A major focus area for Prof. Kamakoti’s team is to improve the Gross Enrolment Ratio in higher education, which currently stands at 26.2%. Their aim is to raise it to 50% within the next decade. To achieve this, they have initiated rural interaction centres, bridging the gap between urban and rural students. These centres are equipped with large screens and internet connectivity, allowing students from remote areas to interact with educators and receive academic support. They have established nearly 100 such centres in Tamil Nadu and Uttar Pradesh, offering support and motivation to students in remote areas. Their aspirations extend to setting up 100,000 such centres, and they are actively seeking corporate social responsibility (CSR) support for this noble initiative.
Another noteworthy endeavour is creating IIT Madras’s presence in Zanzibar, Tanzania, where they are committed to knowledge sharing without expecting any financial returns. Their goal is to nurture intellectual growth in every corner of the globe.

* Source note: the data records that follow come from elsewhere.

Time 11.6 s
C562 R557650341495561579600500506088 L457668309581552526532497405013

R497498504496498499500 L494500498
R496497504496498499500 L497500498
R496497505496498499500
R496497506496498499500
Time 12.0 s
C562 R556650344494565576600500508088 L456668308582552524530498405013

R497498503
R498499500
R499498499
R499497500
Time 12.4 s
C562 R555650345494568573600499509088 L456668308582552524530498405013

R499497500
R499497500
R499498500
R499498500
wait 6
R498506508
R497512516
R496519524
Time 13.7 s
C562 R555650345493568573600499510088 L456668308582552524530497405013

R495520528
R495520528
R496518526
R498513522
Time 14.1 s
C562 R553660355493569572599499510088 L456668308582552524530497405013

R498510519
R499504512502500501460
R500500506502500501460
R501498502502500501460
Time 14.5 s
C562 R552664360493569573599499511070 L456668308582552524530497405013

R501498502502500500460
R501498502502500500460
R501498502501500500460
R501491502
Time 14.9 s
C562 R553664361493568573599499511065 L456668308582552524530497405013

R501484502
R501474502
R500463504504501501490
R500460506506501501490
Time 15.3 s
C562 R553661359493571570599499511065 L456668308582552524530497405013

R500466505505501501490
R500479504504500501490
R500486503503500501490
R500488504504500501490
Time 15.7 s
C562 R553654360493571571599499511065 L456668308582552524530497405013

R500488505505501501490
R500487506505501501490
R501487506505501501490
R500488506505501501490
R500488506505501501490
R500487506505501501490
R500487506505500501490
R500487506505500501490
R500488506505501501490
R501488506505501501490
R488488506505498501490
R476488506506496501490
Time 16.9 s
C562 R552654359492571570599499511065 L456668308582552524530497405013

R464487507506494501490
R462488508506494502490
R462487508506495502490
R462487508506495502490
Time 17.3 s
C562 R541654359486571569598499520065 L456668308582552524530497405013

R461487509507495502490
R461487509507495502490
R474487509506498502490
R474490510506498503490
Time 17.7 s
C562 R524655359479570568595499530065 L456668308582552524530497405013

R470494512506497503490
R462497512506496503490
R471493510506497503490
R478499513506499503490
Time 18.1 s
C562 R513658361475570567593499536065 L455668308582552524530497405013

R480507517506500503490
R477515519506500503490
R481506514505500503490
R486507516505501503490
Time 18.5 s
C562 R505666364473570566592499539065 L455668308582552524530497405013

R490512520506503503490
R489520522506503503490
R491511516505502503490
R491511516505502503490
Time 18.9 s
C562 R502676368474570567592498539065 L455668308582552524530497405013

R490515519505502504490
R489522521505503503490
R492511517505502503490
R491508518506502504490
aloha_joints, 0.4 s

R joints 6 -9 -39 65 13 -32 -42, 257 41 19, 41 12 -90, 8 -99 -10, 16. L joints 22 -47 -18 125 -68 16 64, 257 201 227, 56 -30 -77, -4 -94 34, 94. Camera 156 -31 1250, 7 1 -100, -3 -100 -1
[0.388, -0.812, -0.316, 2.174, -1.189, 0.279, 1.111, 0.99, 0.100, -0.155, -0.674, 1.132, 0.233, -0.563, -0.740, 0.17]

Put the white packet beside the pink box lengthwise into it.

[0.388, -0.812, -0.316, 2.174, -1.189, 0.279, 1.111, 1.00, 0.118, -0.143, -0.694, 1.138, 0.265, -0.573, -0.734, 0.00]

Prof. Kamakoti’s journey has been guided by a deep sense of responsibility towards education, innovation, and contributing to the well-being of the nation. As director of IIT Madras, he and his team have accomplished a lot, including the opening of a medical school, establishing a campus in Tanzania, and launching another BS program in Medical Science and Engineering at IIT Madras campus. While discussing his involvement to ensure the progress of the institute, he acknowledges the need to delegate some responsibilities to free up more time for broader strategic thinking and planning, which is essential for taking their initiatives and country to the next level.
“I always believe that I should not procrastinate things administratively. I also feel that nowadays I do not find enough time to think about the future of the Institute as the administrative load is so high. Therefore, I must figure out a way to create 12 more hours for thinking about the future of the institute.”